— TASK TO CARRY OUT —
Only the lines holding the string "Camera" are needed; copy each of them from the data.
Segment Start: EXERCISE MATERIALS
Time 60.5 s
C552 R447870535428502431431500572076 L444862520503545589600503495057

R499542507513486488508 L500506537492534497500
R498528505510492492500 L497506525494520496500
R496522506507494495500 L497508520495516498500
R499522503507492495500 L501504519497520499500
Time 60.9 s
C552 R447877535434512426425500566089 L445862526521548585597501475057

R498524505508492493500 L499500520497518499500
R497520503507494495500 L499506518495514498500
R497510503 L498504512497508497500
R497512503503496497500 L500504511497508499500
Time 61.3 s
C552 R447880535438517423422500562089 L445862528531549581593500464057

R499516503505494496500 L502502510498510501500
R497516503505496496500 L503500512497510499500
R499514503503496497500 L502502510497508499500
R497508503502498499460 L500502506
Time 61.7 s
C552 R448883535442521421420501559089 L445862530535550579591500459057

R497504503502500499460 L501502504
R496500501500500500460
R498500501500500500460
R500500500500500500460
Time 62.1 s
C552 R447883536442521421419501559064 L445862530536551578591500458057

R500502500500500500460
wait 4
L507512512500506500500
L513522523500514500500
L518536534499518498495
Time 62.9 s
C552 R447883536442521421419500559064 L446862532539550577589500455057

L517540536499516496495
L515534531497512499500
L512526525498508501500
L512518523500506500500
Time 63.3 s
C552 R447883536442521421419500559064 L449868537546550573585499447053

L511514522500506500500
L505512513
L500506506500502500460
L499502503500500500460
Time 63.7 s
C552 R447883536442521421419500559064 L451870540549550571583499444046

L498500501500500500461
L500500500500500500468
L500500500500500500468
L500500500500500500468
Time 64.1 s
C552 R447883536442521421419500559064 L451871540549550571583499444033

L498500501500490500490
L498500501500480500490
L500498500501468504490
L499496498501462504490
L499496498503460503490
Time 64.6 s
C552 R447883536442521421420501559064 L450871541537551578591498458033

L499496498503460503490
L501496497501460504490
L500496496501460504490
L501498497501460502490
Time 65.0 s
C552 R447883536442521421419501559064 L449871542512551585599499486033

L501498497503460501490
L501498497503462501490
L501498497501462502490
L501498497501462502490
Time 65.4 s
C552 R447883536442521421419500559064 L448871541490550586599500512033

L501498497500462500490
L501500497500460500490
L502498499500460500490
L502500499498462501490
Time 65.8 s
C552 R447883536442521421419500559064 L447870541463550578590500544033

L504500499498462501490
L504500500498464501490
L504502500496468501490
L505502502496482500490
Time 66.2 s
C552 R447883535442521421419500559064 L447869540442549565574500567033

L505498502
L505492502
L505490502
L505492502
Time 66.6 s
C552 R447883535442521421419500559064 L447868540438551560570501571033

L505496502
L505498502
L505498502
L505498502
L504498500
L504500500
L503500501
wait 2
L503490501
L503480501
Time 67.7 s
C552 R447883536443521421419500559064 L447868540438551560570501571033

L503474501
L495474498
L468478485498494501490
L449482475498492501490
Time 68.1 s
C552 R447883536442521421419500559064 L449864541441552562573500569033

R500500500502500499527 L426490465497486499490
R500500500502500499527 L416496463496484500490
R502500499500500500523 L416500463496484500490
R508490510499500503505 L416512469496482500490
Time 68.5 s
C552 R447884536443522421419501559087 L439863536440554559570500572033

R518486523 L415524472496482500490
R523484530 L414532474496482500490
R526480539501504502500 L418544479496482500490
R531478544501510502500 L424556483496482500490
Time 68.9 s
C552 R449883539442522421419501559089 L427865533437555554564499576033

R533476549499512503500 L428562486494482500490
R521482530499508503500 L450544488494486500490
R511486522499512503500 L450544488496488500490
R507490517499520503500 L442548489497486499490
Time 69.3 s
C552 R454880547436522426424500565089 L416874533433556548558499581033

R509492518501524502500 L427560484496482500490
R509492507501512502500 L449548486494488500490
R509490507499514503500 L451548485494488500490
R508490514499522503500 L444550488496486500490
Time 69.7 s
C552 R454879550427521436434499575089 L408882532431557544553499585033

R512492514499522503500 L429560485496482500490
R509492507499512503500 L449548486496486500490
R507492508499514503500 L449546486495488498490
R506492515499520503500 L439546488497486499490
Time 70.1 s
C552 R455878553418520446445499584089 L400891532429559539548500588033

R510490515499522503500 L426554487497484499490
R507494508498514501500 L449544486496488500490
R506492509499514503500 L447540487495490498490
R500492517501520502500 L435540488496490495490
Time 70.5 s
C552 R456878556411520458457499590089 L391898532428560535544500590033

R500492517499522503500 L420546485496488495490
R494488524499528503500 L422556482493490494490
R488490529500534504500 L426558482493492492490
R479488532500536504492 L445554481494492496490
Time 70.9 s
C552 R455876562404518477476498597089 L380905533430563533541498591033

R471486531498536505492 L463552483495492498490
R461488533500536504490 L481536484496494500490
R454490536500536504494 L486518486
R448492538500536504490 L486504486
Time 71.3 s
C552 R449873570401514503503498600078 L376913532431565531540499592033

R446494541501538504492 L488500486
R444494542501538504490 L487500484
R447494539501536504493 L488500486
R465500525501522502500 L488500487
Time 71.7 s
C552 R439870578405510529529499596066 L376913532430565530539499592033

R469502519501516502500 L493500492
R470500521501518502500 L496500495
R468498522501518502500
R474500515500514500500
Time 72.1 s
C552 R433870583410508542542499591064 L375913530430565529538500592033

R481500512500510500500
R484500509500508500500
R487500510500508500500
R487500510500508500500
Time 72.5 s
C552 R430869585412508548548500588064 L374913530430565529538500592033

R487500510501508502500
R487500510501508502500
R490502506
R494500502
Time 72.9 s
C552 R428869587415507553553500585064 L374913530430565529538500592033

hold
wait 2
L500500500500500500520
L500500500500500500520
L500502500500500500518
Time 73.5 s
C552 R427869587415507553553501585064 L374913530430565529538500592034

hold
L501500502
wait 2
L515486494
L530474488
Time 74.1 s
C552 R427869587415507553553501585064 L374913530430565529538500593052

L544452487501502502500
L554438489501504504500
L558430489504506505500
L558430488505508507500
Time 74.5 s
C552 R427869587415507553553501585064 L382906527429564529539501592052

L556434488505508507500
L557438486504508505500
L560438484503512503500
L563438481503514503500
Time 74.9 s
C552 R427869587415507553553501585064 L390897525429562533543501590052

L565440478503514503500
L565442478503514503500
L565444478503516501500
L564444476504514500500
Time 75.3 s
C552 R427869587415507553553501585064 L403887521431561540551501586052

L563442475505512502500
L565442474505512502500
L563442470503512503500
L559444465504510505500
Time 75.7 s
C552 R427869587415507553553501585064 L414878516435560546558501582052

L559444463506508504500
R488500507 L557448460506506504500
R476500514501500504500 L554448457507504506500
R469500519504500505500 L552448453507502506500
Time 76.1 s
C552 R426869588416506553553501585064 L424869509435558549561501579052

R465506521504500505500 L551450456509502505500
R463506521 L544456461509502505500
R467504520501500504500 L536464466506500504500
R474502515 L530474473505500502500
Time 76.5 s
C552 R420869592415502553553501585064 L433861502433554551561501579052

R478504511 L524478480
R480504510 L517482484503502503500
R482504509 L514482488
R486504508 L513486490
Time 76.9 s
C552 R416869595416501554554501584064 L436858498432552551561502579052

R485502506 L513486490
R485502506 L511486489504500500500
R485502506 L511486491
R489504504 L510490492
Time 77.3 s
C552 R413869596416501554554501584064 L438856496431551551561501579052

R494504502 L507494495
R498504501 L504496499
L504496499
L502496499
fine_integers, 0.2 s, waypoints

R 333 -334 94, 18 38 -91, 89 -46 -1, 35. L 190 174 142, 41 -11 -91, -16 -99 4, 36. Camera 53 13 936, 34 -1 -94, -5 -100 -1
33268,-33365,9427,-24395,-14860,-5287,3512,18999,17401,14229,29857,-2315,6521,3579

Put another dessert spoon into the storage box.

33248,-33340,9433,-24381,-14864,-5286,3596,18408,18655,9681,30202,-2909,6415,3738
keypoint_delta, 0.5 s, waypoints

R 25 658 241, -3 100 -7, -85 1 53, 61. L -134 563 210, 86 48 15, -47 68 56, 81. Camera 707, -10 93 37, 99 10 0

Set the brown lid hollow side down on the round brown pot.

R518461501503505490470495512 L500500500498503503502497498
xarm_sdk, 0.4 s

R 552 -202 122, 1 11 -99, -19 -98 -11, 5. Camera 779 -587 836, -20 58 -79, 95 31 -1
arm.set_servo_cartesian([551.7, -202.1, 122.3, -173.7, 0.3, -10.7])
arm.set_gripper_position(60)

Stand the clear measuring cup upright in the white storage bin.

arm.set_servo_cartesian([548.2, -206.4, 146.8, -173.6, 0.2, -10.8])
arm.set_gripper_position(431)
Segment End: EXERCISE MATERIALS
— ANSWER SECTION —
R 333 -334 94, 18 38 -91, 89 -46 -1, 35. L 190 174 142, 41 -11 -91, -16 -99 4, 36. Camera 53 13 936, 34 -1 -94, -5 -100 -1
R 25 658 241, -3 100 -7, -85 1 53, 61. L -134 563 210, 86 48 15, -47 68 56, 81. Camera 707, -10 93 37, 99 10 0
R 552 -202 122, 1 11 -99, -19 -98 -11, 5. Camera 779 -587 836, -20 58 -79, 95 31 -1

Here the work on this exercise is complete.